GAM: General Auxetic Metamaterial with Tunable 3D Auxetic Behavior Using the Same Unit Cell Boundary Connectivity

Research on auxetic metamaterials is important due to their high performance against impact loadings and their usefulness in actuators, among other applications. These metamaterials offer a negative Poisson's ratio at the macro level. However, usual auxetic metamaterials face challenges in (1) grading the effect, (2) coupling and combining auxetic metamaterials with non-auxetic materials due to boundary compatibility, (3) obtaining the same auxetic behavior in all directions in the transverse plane, and (4) adapting the regular geometry to the component design boundary and shape. The goal of this paper is to present a novel, recently patented tunable 3D metamaterial created to reproduce a wide spectrum of 3D auxetic and non-auxetic Poisson's ratios and Young's moduli.

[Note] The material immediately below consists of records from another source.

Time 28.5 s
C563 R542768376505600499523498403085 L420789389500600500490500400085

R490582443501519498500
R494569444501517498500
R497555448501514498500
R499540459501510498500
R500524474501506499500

This wide range is obtained using the same basic unit cell geometry and boundary connections with neighboring cells, facilitating designs using functionally graded metamaterials as only the connectivity and position of the cell's internal nodes are modified. Based on simple spatial triangularization, the metamaterial is easily scalable and better accommodates spatial curvatures or boundaries by changing the locations of nodes and lengths of bars.

Automated summary

The goal of this research is to introduce a novel tunable 3D metamaterial that can reproduce a wide spectrum of 3D auxetic and non-auxetic Poisson's ratios and Young's moduli. By changing the connectivity and position of the cell's internal nodes, this metamaterial can accommodate different spatial curvatures and boundaries. This wide range of variation is achieved through simple spatial triangularization and allows for better adaptability to component design boundaries and shapes.